8. The vehicle of claim 7 wherein the accelerometer is disposed in
the controller and the controller is further configured to detect
the impact on the rocker panel in response to a magnitude of the
acceleration value being greater than a predetermined
threshold.
9. The vehicle of claim 7 wherein the controller is configured to
receive the acceleration value via a vehicle communication network
and to detect the impact on the rocker panel in response to a
magnitude of the acceleration value being greater than a
predetermined threshold.
10. A structural restraint system comprising: a deployable metal
bag configured to mount to a frame of a vehicle and inflate into a
gap between the frame and a rocker panel; an inflator; and a
controller programmed to, responsive to an accelerometer input
indicative of an impact to the rocker panel, cause a transfer of
force acting on the rocker panel to the frame by energizing the
inflator to inflate the deployable metal bag.
11. The structural restraint system of claim 10 wherein the
inflator is housed within a cavity defined by the deployable metal
bag.
12. The structural restraint system of claim 10 wherein the
inflator is mounted external to the deployable metal bag and
coupled to the deployable metal bag with a fill tube.
13. The structural restraint system of claim 10 wherein the
deployable metal bag is accordion folded when uninflated.
14. The structural restraint system of claim 10 wherein the
deployable metal bag and the inflator are configured so that an
area and pressure of the deployable metal bag, when inflated,
create at least a predetermined resistance force to prevent the
rocker panel from moving toward the frame.
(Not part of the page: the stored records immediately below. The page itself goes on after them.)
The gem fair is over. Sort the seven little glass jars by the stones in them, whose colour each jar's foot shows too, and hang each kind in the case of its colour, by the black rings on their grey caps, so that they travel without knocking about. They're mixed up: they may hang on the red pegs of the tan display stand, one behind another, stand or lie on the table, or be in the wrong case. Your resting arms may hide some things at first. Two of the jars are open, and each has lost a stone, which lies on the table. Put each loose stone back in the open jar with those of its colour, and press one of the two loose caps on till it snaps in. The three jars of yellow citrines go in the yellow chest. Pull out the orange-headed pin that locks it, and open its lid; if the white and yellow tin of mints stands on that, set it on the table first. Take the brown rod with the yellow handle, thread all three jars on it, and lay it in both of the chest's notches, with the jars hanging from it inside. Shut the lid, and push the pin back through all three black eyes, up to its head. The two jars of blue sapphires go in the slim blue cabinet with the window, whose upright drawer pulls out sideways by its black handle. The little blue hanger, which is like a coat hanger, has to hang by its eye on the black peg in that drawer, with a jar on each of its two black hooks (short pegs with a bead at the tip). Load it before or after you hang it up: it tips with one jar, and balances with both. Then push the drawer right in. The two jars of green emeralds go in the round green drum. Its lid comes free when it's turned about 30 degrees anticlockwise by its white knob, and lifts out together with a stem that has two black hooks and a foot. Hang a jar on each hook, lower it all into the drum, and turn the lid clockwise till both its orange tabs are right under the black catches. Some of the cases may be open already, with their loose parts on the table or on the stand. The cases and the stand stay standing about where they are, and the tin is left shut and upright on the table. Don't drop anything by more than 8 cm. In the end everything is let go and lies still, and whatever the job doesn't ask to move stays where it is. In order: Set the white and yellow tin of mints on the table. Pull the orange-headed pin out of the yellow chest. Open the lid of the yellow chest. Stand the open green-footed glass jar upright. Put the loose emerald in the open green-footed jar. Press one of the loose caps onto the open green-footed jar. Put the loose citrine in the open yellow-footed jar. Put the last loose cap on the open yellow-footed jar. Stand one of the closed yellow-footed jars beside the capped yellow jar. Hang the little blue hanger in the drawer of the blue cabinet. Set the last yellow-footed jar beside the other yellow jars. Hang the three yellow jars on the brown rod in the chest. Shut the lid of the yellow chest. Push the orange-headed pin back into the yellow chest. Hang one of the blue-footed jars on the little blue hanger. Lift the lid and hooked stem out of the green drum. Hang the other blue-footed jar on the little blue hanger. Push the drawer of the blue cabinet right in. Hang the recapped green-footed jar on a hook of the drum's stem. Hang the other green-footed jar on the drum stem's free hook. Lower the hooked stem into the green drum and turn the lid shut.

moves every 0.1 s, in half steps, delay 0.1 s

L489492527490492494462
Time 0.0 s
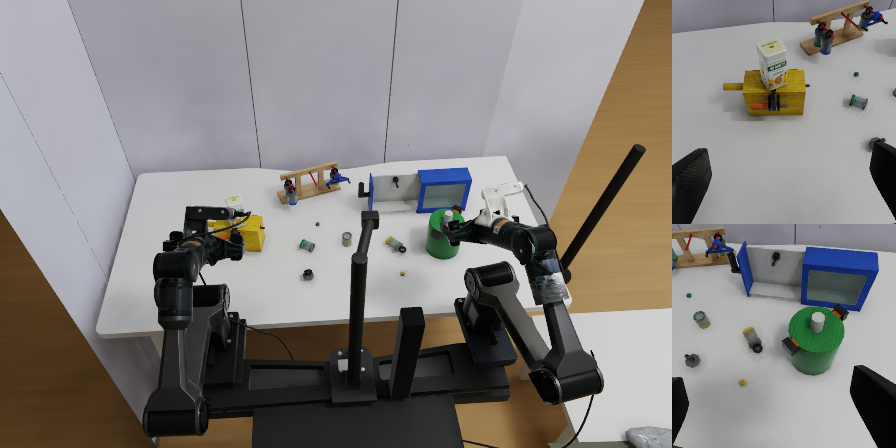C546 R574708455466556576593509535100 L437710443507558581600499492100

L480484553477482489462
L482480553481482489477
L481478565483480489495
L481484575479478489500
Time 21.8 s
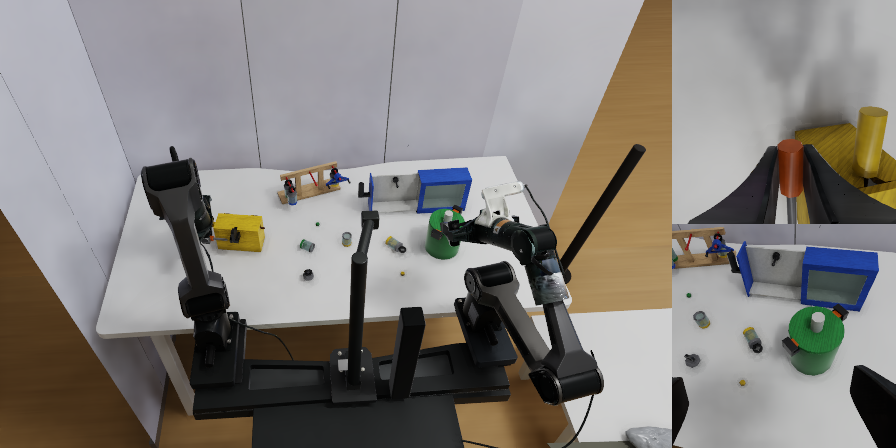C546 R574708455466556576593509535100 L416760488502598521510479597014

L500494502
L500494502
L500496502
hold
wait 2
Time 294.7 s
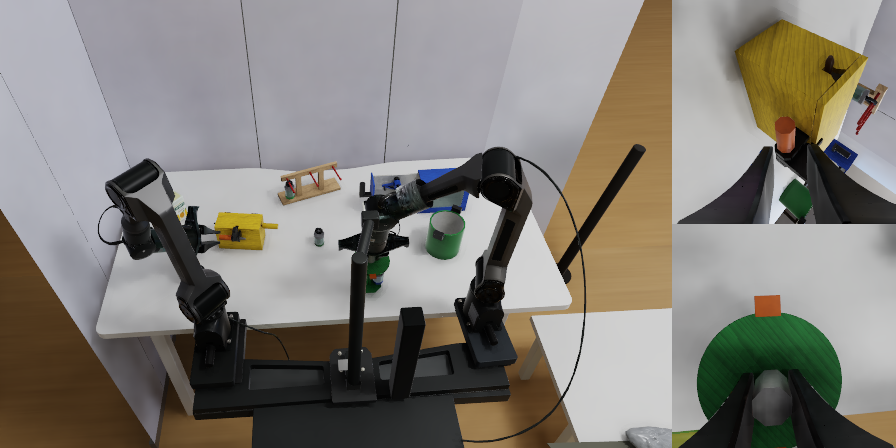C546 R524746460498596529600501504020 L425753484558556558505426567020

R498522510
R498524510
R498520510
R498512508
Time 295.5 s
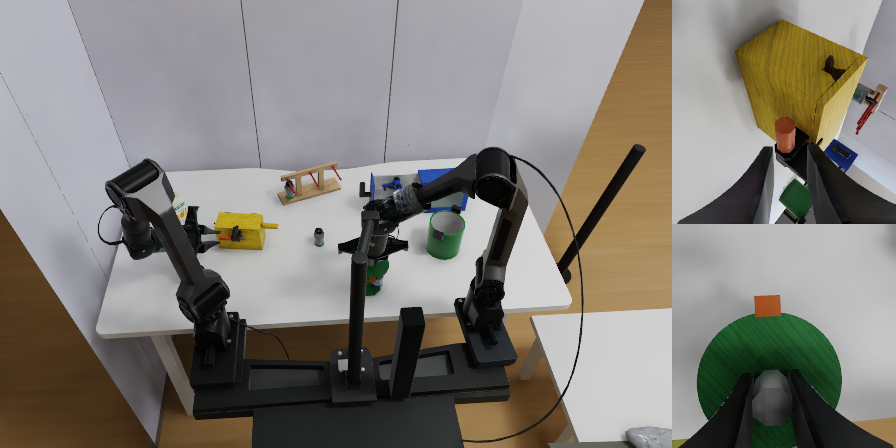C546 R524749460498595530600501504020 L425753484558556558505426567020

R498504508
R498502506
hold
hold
15. The structural restraint system of claim 10 wherein the
controller further includes an accelerometer configured to provide
the accelerometer input.
16. The structural restraint system of claim 10 wherein the
controller is further programmed to receive the accelerometer input
from an external controller via a vehicle communication
network.
17. A vehicle comprising: a structural restraint system, including
an inflator and a deployable metal bag, disposed on a frame
opposite a rocker panel and configured to, responsive to sensor
inputs indicative of an impact on the rocker panel, energize the
inflator to inflate the deployable metal bag to fill a gap between
the frame and the rocker panel and transfer force acting on the
rocker panel to the frame.
18. The vehicle of claim 17 wherein the inflator is mounted
external to the deployable metal bag and coupled to the deployable
metal bag with a fill tube.
19. The vehicle of claim 18 wherein the inflator is mounted to the
frame such that the inflator and the deployable metal bag are on
different sides of the frame.
20. The vehicle of claim 17 wherein the inflator is housed within a
cavity defined by the deployable metal bag.
Description
TECHNICAL FIELD
[0001] This application is generally related to deployable metal
bags between structural elements of a vehicle.
BACKGROUND
[0002] Modern automotive vehicles utilize inflatable air bags
within the cabin of the vehicle to protect occupants in the event
of a collision. The air bags inflate into the cabin area in the
event of a vehicle collision. The air bags limit the range and rate
of movement of the occupants during a collision. The air bags are
placed between the occupants and cabin surfaces to prevent the
occupants from contacting the cabin surfaces during a
collision.
SUMMARY
[0003] A vehicle includes a frame, a rocker panel disposed adjacent
the frame and separated therefrom by a gap. The vehicle further
includes a deployable metal bag mounted on the frame facing the
rocker panel and an inflator. The vehicle further includes a
controller configured to, responsive to sensor inputs indicative of
an impact on the rocker panel, energize the inflator to inflate the
deployable metal bag to fill the gap and transfer force acting on
the rocker panel to the frame.
[0004] The vehicle may further include an accelerometer configured
to output an acceleration value that is in a direction generally
perpendicular to the rocker panel and the frame. The accelerometer
may be disposed in the controller and the controller may be further
configured to detect the impact on the rocker panel in response to
a magnitude of the acceleration value being greater than a
predetermined threshold. The controller may be configured to
receive the acceleration value via a vehicle communication network
and to detect the impact on the rocker panel in response to a
magnitude of the acceleration value being greater than a
predetermined threshold.
[0005] A structural restraint system includes a deployable metal
bag configured to mount to a frame of a vehicle and inflate into a
gap between the frame and a rocker panel, an inflator, and a
controller programmed to, responsive to an accelerometer input
indicative of an impact to the rocker panel, cause a transfer of
force acting on the rocker panel to the frame by energizing the
inflator to inflate the deployable metal bag.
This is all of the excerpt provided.